Não queria tropas ao seu serviço, mas rebanhos pastando nos campos ao alvorecer.

Queria a terra florida com a germinação das suas palavras.

O Cristianismo não surgia como religião formal, mas como a pura essência da Verdade.

Um movimento de almas, não de corpos materiais animalizados e atrelados ao carro dos poderosos.
Paulo, que se formara na disciplina farisaica, não podia compreender esse anarquismo do espírito, que antes lhe parecia vagabundagem, indisciplina, sonho irrealizável de um poeta inspirado nas utopias platônicas.

Não lhe passaria pela mente dizer isso de Cristo.

Assim, Cristo só poderia desejar a estruturação de uma Igreja forte e poderosa, insuflada pelo sopro do espírito messiânico.
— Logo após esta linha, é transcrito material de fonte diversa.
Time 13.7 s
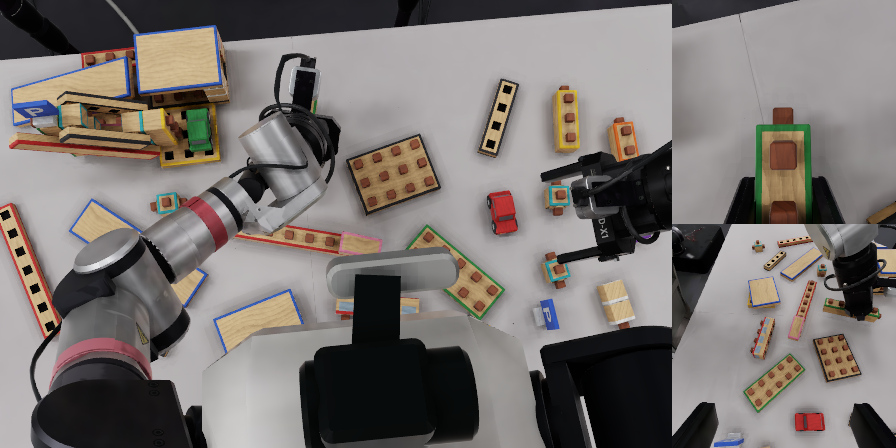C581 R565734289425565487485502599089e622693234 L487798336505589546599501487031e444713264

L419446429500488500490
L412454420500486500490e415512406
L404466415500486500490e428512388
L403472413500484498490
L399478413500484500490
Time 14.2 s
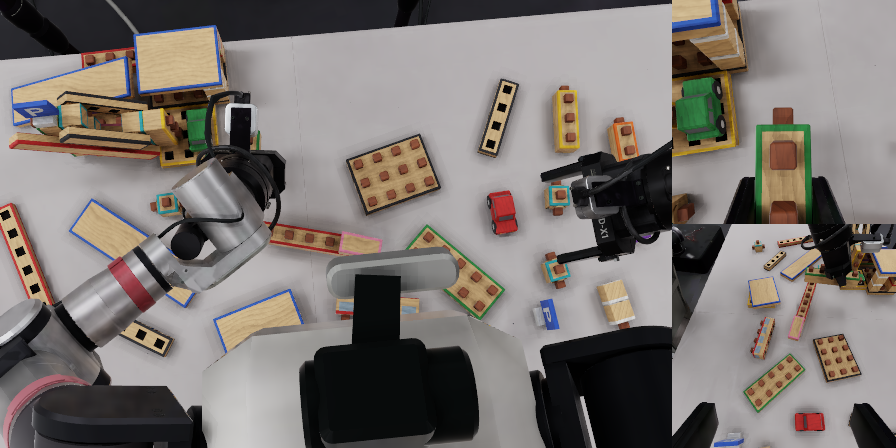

A fracassada tentativa dos Apóstolos, com o velho Pedro à frente, de organizar a comunidade descrita no Livro de Atos, comprovada isso de maneira absoluta.

Paulo quis e fundou a Igreja em Antióquia, mas os romanos deram a cadeira que lhe pertencia ao velho Pedro.

Era muito importante, naquele tempo, falar em Cristo Crucificado, porque essa imagem chocante mostrava Jesus como vítima da maldade humana, particularmente dos poderosos da Terra.

A simples menção desse nome despertava a lembrança do conluio judeu-romano para esmagar as esperanças de Israel.

Hoje essa expressão soa falsa, pois o Cristo desfigurado aparece também como Rei, como um mito grego, como uma divindade da magia primitiva, que sacerdotes paramentados podem obrigar a se transubstanciar nas espécies materiais de uma forma sacramental.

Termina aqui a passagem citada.